The Government appears convinced of the case for more selection but is too politically wary to come clean about its convictions. The Department for Education plans to allow new schools - and existing private schools - to enjoy grant-maintained status. In other words, like church schools, they could set their own rules for entry, provided they raised 15 per cent of capital costs. The plan may never catch on, but it sounds like selection by the back door. It will be attacked as a charter to bail out private schools and for middle-class parents to remove their children from the comprehensive system, largely at the state's expense.

Dressed up as increasing parental power, this policy of creating ad hoc grammar schools could cause confusion. It would further drain local education authorities of morale, without putting any alternative strategic body in their place. To rely on parents to take the educational initiative would inevitably create a disparity between middle-class parents, who have the energy and organising skills to benefit from the system, and less aspiring mothers and fathers.

John Patten, the Secretary of State for Education, should adopt a more co-ordinated approach. He could learn from experience in Buckinghamshire, where the Tory- controlled council has maintained selective schools, but within an integrated education system. Non- grammar schools have not become sinks of deprivation. Children can move relatively easily between systems. The education authority, rather than parents, controls policy. Exam results suggest considerable success for less able children and more academic pupils.

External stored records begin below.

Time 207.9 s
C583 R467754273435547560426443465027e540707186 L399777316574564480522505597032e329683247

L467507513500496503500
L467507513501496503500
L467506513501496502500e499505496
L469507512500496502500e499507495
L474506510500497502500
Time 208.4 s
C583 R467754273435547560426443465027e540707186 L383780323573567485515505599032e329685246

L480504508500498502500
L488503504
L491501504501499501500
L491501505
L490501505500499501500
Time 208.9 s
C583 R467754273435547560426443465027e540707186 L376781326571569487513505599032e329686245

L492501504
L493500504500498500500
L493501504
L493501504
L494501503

Buckinghamshire's example may not be repeatable universally. It is a wealthy county without the inner-city problems of some areas. And, although it has mitigated the more odious aspects of the pre-comprehensive system, its selection system remains unsatisfactory. Fourteen may be a better age to channel children into different types of education. A key flaw is common to the rest of Britain: vocational training still lacks the status enjoyed by academic schooling. Until this injustice is corrected, there is little chance of squaring selection with fairness to all.